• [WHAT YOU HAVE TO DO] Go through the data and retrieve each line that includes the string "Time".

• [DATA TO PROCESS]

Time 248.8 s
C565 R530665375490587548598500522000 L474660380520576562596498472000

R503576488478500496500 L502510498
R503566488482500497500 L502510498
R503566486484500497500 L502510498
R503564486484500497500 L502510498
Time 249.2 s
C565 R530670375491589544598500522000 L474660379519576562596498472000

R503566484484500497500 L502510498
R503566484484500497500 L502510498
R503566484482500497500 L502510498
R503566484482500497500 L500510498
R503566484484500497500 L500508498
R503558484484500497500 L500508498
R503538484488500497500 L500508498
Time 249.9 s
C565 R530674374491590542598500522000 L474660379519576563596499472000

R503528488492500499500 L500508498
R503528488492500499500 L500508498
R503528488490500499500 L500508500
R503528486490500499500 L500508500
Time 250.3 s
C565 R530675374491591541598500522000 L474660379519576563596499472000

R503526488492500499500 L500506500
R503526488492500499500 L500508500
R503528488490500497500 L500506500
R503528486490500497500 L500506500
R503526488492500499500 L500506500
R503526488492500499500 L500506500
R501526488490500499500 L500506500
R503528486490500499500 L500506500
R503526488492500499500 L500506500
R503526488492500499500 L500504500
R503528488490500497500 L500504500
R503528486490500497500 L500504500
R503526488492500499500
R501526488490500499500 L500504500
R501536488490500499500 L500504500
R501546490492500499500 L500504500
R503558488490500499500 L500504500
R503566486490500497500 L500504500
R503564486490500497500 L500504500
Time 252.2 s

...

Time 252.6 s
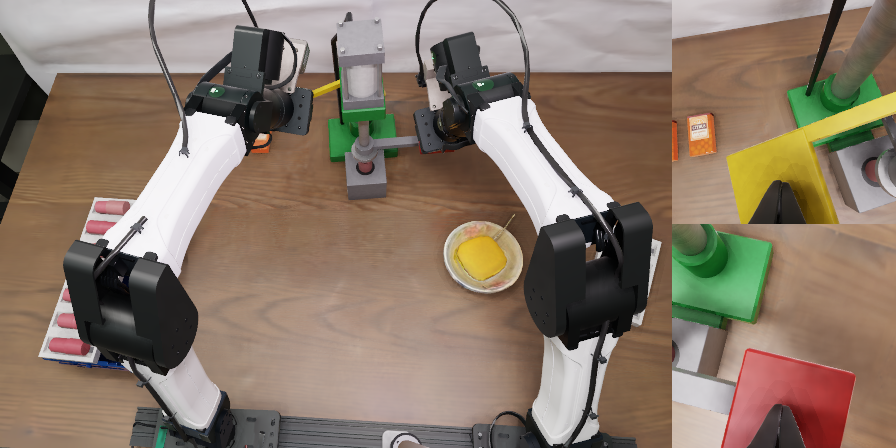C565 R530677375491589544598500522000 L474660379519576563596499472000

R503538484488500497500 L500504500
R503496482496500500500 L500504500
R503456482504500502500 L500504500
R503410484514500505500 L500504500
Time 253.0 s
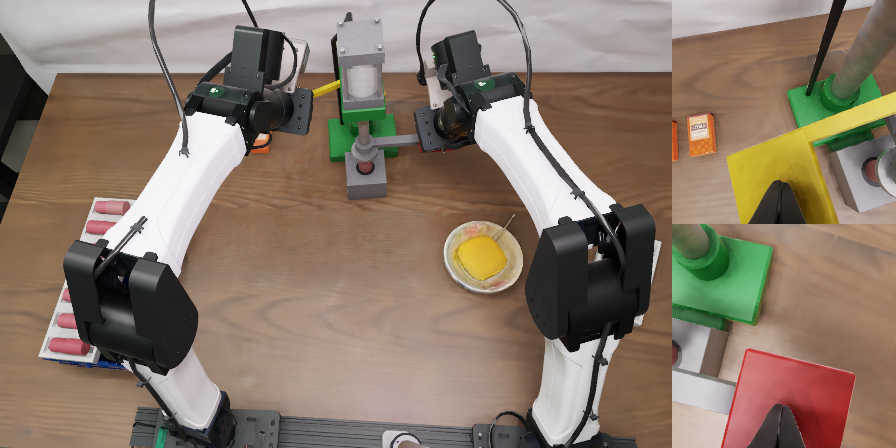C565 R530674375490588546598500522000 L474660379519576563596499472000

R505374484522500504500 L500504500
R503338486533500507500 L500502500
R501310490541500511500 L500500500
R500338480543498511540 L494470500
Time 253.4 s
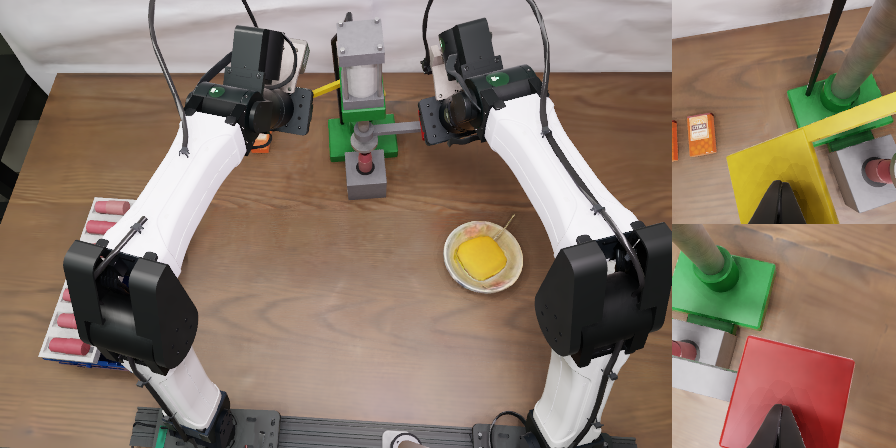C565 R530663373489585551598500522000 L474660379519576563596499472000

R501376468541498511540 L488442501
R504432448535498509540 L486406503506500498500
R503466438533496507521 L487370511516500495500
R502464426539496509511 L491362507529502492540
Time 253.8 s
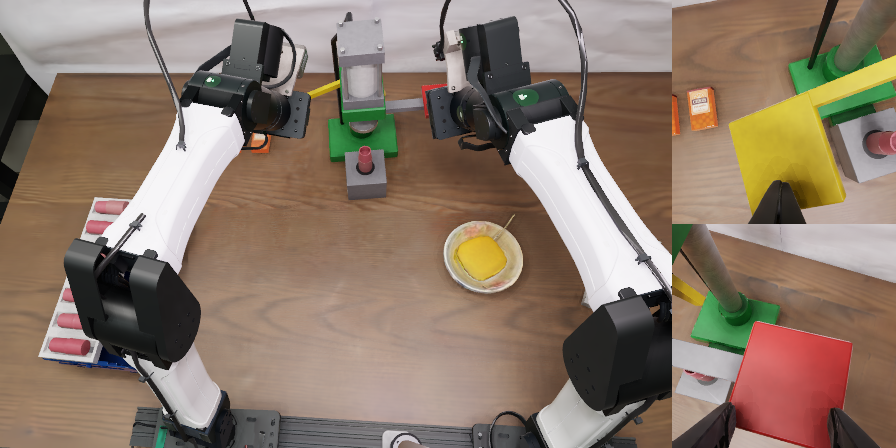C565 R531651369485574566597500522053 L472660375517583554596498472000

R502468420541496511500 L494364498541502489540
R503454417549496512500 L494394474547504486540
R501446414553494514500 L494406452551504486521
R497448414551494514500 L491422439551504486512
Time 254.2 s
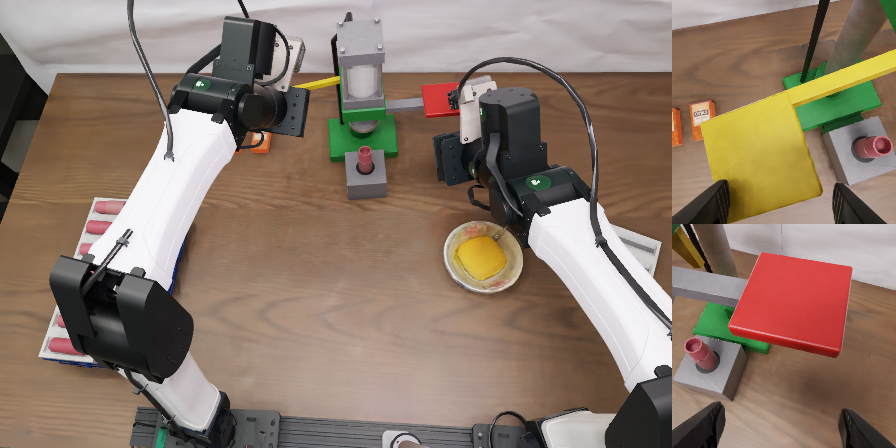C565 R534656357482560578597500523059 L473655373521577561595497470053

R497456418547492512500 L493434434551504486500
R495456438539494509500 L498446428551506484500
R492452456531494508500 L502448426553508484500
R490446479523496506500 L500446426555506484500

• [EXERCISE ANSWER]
Time 248.8 s
Time 249.2 s
Time 249.9 s
Time 250.3 s
Time 252.2 s
Time 252.6 s
Time 253.0 s
Time 253.4 s
Time 253.8 s
Time 254.2 s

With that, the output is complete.